REVISTA VICEJAR – LITERATURA ( Crônica )
.Text written in Portuguese - Select a language in TRANSLATE >.
_____Minha rua, como toda rua, tem postes. Em um deles, há um ninho de bem-te-vi. Justo no que tem o transformador de energia, com um indecifrável emaranhado de fios e cabos.
_____É ninho antigo. Todo ano, eles vêm botar seus ovinhos. Não são os mesmos. Talvez seja “imóvel” que passe de bem-te-vi pai para bem-te-vi filho, garantindo o teto (teto?) a várias gerações. Ou pode ser de locação, conforme anúncio classificado no Jornal dos Passarinhos, “Aluga-se ninho para temporada, completo e equipado, no melhor pedaço do Jardim Santa Cândida. Tratar com Sr. Bem-te-vi”.
_____E só vem bem-te-vi, mesmo. Nada de rolinha, maritaca ou sabiá-laranjeira como inquilinos, que esses têm outros lares. É ninho de uso exclusivo deles, como se houvesse um contrato invisível assinado pelas demais espécies. Nunca soube de outro passarinho ousando quebrar essa cláusula.
_____É local absolutamente inóspito aos meus critérios humanos e limitados. Mas passarinho é quem sabe das coisas. O pequeno vão entre poste e transformador formou um nicho seguro, à prova de gatos e outros predadores. E quentinho, condição básica para berçários. Um casalzinho deve ter aparecido por ali, achado a vizinhança interessante, com fartura de alimento e fácil acesso às matas da região. Resolveram se instalar. Foram juntando palhinhas, galhinhos, folhas, fios de cabelos que voam pelos ares (não que cabelos sejam pássaros), restos que ninguém quer mais. Desde então, o ninho virou tradição benteviana. Sabedoria passarinhesca não se questiona.
_____O pessoal da companhia de força e luz já esteve fazendo reparos no poste. Removeram o ninho, numa época em que estava vago. Mas bem-te-vi é bicho marrudo. Ao contrário do velho Adoniran, que viu sua saudosa maloca indo ao chão e, resignado, lamentou – “Nós arranja outro lugar” – , logo os bem-te-vis ergueram, no mesmíssimo ponto, um ninho novinho em folha. E a vida continuou. Desconfio que, se voltarem a tirar, eles voltam a construir. Vamos ver quem ganha. A natureza é mais poderosa que o transformador de ferro. Só ela é capaz de transformar ovo em passarinho. Não conheço quase nada mais importante que isso.

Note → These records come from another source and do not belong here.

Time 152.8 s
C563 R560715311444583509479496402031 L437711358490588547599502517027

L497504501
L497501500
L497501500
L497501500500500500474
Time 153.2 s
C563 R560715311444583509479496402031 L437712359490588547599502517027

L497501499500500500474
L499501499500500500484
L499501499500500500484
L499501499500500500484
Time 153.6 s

_____Quando sei que tem filhotes ali, por causa dos piados fininhos, costumo parar na calçada para ver o pai ou a mãe chegando para alimentá-los. É bem alto, mas, às vezes, da rua dá para ver as cabecinhas semicarecas dos filhotes, os biquinhos abertos à espera do almoço. Já de minha varanda eu os ouço, mas não consigo vê-los. Estou quase adquirindo um binóculo. Como Manoel de Barros, também fui aparelhada para gostar de passarinhos. Voyeur de passarinho é profissão?
_____Só sei que logo eles crescem, vão voar suas vidas e o ninho fica vazio. Mas só até a próxima estação.

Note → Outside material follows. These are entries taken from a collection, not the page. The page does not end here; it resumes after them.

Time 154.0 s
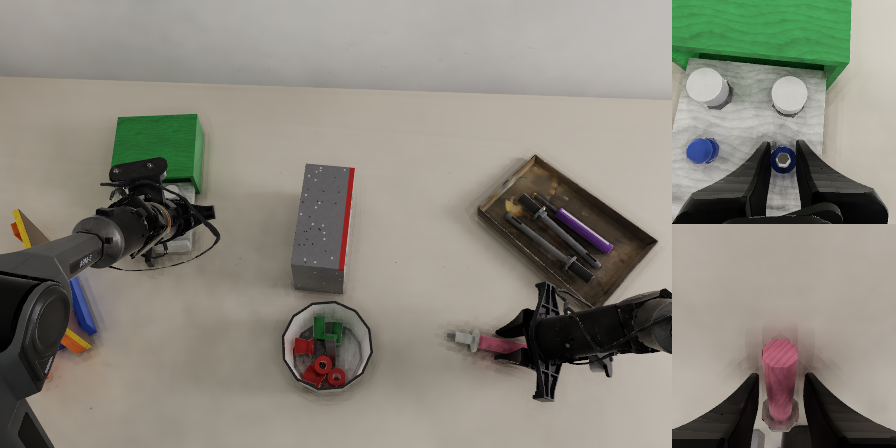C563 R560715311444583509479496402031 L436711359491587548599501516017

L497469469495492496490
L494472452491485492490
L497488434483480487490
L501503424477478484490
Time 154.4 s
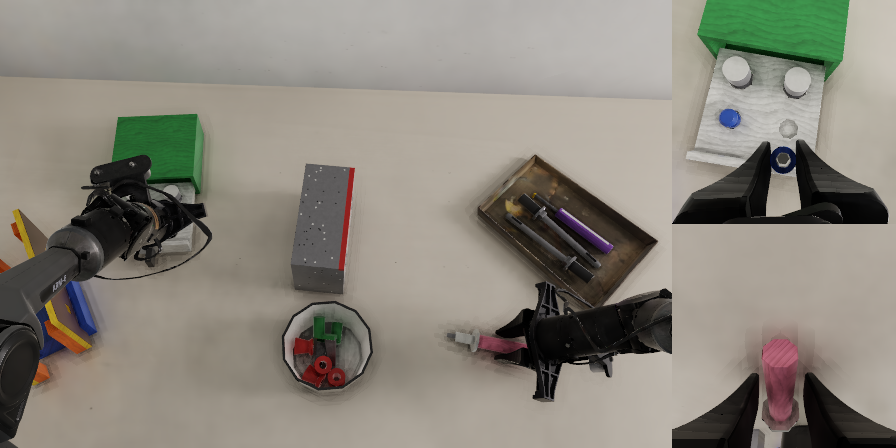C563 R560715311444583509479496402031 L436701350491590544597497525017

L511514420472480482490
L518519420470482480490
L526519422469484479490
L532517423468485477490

IMAGEM DA PUBLICAÇÃO: https://www.progresso.com.br/cotidiano/meio-ambiente/
Silmara Franco é paulistana e publicitária. Nasceu em 1967 no bairro da Mooca, onde viveu por mais de três décadas. Hoje vive em Campinas/SP. Resistiu a transferir seu título de eleitor, apenas para poder visitar de vez em quando o colégio onde aprendeu a ler e escrever. Além de cronista, é autora de livros paradidáticos como “Navegando em mares conhecidos – como usar a internet a seu favor” e “Você precisa de quê? A diferença entre consumo e consumismo” (finalista do Prêmio Jabuti 2017), ambos pela Editora Moderna. Manteve até 2021 o blog Fio da Meada. Redes sociais: Facebook e Instagram (fotografia: Helena Pazzetti).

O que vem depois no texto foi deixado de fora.